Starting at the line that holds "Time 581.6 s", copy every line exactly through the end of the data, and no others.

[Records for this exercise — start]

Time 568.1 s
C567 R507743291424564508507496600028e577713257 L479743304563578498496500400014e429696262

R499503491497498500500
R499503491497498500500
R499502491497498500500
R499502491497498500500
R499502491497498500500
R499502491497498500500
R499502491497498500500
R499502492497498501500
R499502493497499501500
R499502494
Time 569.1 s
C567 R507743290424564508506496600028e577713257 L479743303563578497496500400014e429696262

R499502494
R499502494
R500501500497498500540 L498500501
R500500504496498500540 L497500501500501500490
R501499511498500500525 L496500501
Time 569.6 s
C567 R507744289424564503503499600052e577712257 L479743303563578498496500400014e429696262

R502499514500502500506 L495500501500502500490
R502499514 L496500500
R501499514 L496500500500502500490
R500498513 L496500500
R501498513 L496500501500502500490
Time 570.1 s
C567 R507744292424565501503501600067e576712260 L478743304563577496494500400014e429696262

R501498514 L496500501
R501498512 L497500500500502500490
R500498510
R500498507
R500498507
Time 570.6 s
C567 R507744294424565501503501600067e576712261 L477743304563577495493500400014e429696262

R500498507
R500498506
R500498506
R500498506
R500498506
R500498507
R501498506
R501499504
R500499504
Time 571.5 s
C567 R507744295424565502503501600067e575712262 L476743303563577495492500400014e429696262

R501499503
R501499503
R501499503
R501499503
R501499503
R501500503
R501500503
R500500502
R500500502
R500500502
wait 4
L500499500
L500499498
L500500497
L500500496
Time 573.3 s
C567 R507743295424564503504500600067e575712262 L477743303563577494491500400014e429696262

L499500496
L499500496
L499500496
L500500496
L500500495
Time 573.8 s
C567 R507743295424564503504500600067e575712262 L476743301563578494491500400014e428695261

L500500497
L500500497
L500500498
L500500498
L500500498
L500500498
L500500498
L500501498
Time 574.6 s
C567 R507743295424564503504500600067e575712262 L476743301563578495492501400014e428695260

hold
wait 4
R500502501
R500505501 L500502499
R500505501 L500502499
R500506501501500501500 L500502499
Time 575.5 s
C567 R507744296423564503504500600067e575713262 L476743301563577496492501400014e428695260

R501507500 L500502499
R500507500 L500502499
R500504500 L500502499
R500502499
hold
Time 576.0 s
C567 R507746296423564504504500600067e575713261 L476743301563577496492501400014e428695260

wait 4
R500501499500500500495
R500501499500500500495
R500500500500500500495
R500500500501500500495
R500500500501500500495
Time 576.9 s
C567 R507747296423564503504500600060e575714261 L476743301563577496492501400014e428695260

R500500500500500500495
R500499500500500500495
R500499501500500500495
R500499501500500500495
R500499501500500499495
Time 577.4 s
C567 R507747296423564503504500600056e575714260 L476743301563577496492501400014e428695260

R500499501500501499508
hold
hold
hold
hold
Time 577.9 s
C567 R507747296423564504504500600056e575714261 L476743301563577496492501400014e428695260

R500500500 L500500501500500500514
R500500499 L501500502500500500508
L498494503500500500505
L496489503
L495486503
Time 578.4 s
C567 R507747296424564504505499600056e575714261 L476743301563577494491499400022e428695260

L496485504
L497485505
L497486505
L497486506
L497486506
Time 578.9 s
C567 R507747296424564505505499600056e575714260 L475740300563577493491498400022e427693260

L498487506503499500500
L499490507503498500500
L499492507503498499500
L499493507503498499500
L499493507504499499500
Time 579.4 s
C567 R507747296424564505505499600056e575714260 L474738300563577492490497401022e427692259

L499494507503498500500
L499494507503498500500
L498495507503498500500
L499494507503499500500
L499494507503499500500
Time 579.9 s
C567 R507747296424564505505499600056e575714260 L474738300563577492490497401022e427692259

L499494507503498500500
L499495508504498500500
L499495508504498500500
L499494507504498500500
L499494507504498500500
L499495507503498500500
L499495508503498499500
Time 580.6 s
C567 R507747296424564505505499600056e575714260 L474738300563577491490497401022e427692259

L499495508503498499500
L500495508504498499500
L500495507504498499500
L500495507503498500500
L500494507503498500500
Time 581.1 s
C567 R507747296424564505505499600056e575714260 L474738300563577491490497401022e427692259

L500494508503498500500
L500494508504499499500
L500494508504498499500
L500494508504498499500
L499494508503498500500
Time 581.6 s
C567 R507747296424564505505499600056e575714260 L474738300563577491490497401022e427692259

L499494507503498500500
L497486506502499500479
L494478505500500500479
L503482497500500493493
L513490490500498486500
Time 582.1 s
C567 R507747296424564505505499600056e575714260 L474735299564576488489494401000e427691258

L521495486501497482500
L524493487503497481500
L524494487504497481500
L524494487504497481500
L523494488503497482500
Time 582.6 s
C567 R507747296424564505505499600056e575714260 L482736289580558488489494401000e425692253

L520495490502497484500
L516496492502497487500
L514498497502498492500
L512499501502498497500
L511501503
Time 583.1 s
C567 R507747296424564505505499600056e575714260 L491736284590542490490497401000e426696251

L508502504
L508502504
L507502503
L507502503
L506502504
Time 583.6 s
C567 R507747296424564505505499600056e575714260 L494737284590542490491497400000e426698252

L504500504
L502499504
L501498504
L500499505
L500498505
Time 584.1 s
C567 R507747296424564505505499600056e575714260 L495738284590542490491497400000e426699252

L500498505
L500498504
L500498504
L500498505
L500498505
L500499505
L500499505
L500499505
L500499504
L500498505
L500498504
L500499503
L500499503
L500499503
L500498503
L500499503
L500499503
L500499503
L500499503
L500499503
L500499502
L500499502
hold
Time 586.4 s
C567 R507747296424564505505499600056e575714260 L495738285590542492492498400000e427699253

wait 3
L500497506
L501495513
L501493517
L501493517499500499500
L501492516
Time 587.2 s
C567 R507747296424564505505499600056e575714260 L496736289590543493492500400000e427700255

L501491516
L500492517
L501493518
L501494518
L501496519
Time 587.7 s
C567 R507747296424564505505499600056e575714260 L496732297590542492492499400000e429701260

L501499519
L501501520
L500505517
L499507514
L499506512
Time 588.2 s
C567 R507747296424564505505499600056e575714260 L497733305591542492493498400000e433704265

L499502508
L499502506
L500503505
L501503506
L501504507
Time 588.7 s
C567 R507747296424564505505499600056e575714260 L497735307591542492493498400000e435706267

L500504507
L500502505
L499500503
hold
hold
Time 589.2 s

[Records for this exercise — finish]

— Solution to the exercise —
Time 581.6 s
C567 R507747296424564505505499600056e575714260 L474738300563577491490497401022e427692259

L499494507503498500500
L497486506502499500479
L494478505500500500479
L503482497500500493493
L513490490500498486500
Time 582.1 s
C567 R507747296424564505505499600056e575714260 L474735299564576488489494401000e427691258

L521495486501497482500
L524493487503497481500
L524494487504497481500
L524494487504497481500
L523494488503497482500
Time 582.6 s
C567 R507747296424564505505499600056e575714260 L482736289580558488489494401000e425692253

L520495490502497484500
L516496492502497487500
L514498497502498492500
L512499501502498497500
L511501503
Time 583.1 s
C567 R507747296424564505505499600056e575714260 L491736284590542490490497401000e426696251

L508502504
L508502504
L507502503
L507502503
L506502504
Time 583.6 s
C567 R507747296424564505505499600056e575714260 L494737284590542490491497400000e426698252

L504500504
L502499504
L501498504
L500499505
L500498505
Time 584.1 s
C567 R507747296424564505505499600056e575714260 L495738284590542490491497400000e426699252

L500498505
L500498504
L500498504
L500498505
L500498505
L500499505
L500499505
L500499505
L500499504
L500498505
L500498504
L500499503
L500499503
L500499503
L500498503
L500499503
L500499503
L500499503
L500499503
L500499503
L500499502
L500499502
hold
Time 586.4 s
C567 R507747296424564505505499600056e575714260 L495738285590542492492498400000e427699253

wait 3
L500497506
L501495513
L501493517
L501493517499500499500
L501492516
Time 587.2 s
C567 R507747296424564505505499600056e575714260 L496736289590543493492500400000e427700255

L501491516
L500492517
L501493518
L501494518
L501496519
Time 587.7 s
C567 R507747296424564505505499600056e575714260 L496732297590542492492499400000e429701260

L501499519
L501501520
L500505517
L499507514
L499506512
Time 588.2 s
C567 R507747296424564505505499600056e575714260 L497733305591542492493498400000e433704265

L499502508
L499502506
L500503505
L501503506
L501504507
Time 588.7 s
C567 R507747296424564505505499600056e575714260 L497735307591542492493498400000e435706267

L500504507
L500502505
L499500503
hold
hold
Time 589.2 s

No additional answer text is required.